We knew that the Winograd report, investigating the failures during last summer’s war with Hizbullah, would be critical of Israel’s political and military leadership. But no one here in Israel expected a political earthquake of this magnitude.
In his brief presentation on Monday, committee chair, retired judge Eliyahu Winograd, was scathing in his remarks.
The report slammed the prime minister, Ehud Olmert, for making hasty decisions without systematically consulting others, without exploring the options available, without considering reservations that were expressed – and all this despite his lack of experience in military and foreign affairs.
Olmert, the report continued, failed to “clearly and carefully” set goals for the campaign and did not seriously consider whether his goals could be met with the methods he approved. Once it was clear that these goals were unrealistic, Olmert failed to adapt his plan. The conclusion of the committee was that: “All of these add up to a serious failure in exercising judgment, responsibility and prudence.”
The report was similarly critical of the defence minister, Amir Peretz, and the former chief of staff, Dan Halutz. However, Halutz stepped down in January and Peretz is bound to lose his party’s leadership primary at the end of the month. This means that the public’s attention is now focused squarely on Ehud Olmert.
This process of an excoriating public discussion, in order to set in motion a national house cleansing, while a familiar one to observers of Israel, is still a sight unique in the Middle East. It derives from the belief, in the word of the report itself, “that one of Israeli society’s greatest sources of strength is its being free, open and creative”. To cope with existential challenges, “Israel must be a … society which examines its achievements and, in particular, its failures, in order to improve its ability to face the future.”
So what will happen next? There are a number of possible scenarios.
Scenario 1: Olmert Quits. When a country’s leader has to go on television to say nothing more than “I’m not resigning,” the end could indeed be near. Olmert cannot simply escape by promising to implement the committee’s recommendations, because the main theme is that Olmert and Peretz must resign.
By resisting, though, Olmert has nothing to lose. At present, he is at a low point and history will judge him harshly. By holding on, he can hope something may yet happen to turn things around. Still, realising the final Winograd report may be even harsher than this one, his advisers may knock on his door and tell him the question is no longer “if” but how and when he leaves office. In such a scenario, he may prefer to quit now rather than be humiliated by being forced to resign in a few months.

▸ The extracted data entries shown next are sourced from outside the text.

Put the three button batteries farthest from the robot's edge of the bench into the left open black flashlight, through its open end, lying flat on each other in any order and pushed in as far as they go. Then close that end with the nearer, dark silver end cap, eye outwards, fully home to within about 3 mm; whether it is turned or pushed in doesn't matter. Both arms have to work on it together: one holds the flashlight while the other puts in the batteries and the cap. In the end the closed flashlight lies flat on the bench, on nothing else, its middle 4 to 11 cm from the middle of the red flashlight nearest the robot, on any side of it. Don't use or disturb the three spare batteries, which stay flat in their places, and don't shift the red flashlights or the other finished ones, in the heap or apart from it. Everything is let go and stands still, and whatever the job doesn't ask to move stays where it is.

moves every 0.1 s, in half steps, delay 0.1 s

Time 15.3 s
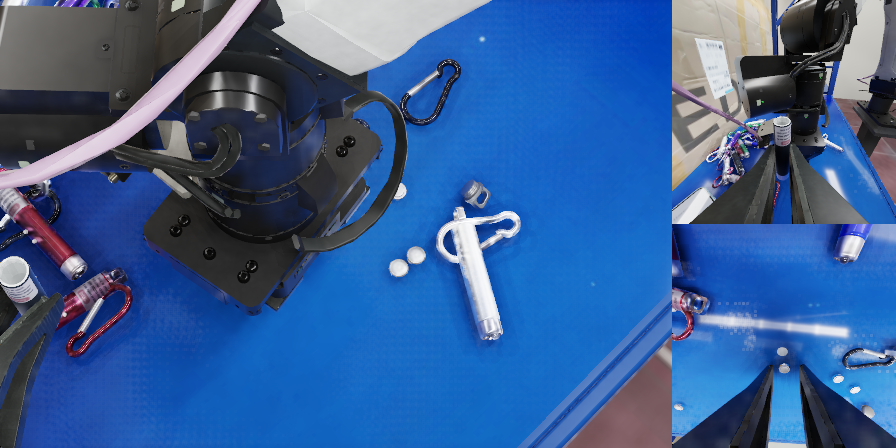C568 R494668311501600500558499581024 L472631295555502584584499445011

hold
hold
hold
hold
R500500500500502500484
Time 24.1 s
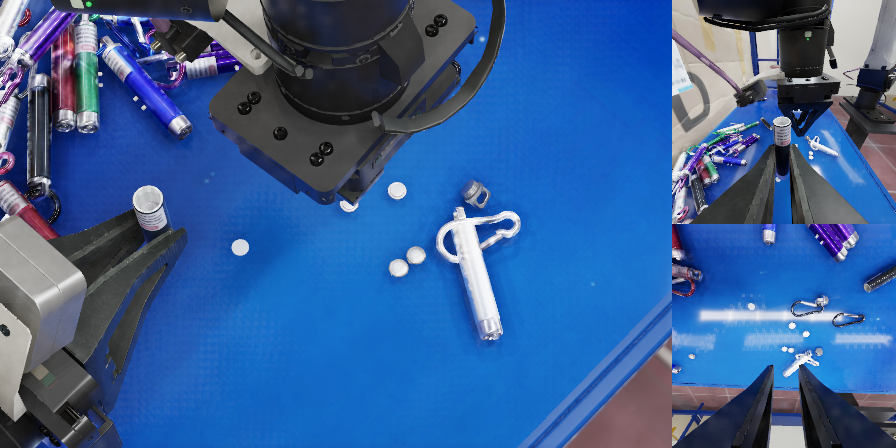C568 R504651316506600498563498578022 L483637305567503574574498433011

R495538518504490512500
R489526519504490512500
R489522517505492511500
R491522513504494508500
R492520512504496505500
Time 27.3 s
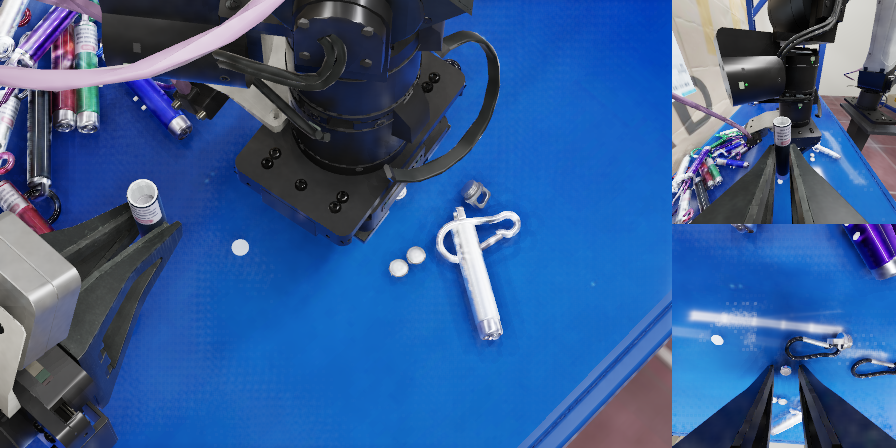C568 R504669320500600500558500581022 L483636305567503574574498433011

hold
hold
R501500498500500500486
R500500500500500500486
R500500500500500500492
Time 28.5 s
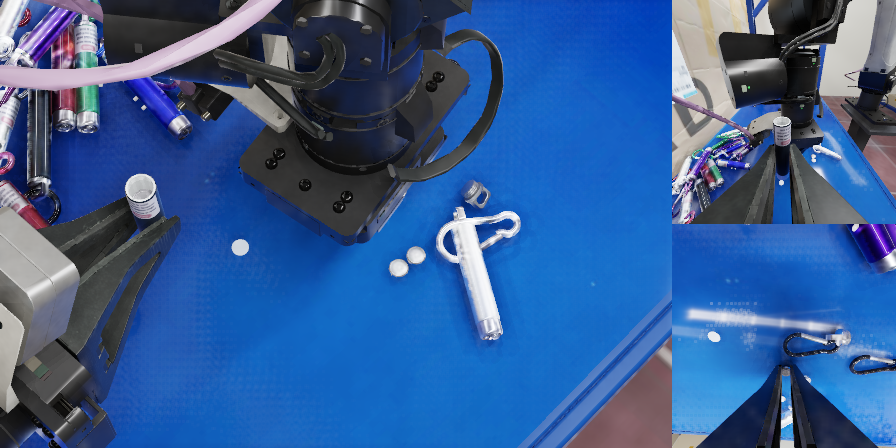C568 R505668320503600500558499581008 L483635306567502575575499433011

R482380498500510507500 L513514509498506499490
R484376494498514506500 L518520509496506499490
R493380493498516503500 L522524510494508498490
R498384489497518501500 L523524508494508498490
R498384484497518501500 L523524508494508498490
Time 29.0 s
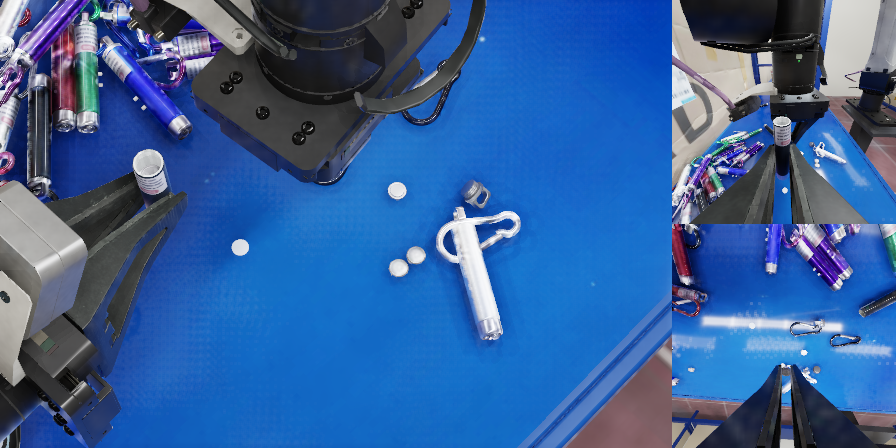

Scenario 2: A revolt in his own Kadima party. The deputy prime minister and foreign minister, Tsipi Livni, who is first in line to succeed him, is keeping quiet and has for weeks refused to openly declare her support for Olmert. While his supporters had made some headway lately in closing ranks inside Kadima, since the report was released, wider cracks have emerged. Already a Kadima Knesset member has publicly and clearly called for him to go. This could quickly avalanche, leaving Olmert virtually alone. After all, his Kadima colleagues have the most to lose, with the young party facing the possibility of extinction in the next elections. Getting him out is essential for their futures.
If he does go, Livni would take over and veteran politician Shimon Peres would be temporary party chairman until primaries are held to choose a new leader in eight weeks. Livni would probably take over leadership of the party and form the next government.
Scenario 3: New elections. If elections seemed far off before the report, the opposition has finally begun openly demanding them. Still, the basic fact remains: no coalition party wants new elections in which they would all fare poorly. And the most likely winner in the next elections, given Israel’s frustrations with Palestinian intransigence and growing Islamist radicalism, is conservative former prime minister Benjamin Netanyahu.
Olmert could try to survive but if he does, such a scenario would paralyse Israeli politics. The prime minister would be unable to take action in Gaza, Lebanon, or Iran. In comparison to his situation, a “lame duck” would look like an eagle. Because it is vital to remember that all this internal ferment is not taking place against a background of regional stability. Rather, issues of the utmost urgency are confronting the Jewish state. The Iranian nuclear threat, Iraq’s near-civil war, murmurs of a possible Syrian strike on Golan, the ongoing re-arming of Hizbullah and Hamas’s threats to resume targeting Israeli cities are all matters demanding immediate attention. The question now is whether the national calling-to-account currently taking place in Israel will produce a leadership and institutions sufficiently reinvigorated to respond effectively to these challenges, or whether it will simply be the prelude to yet another committee of inquiry.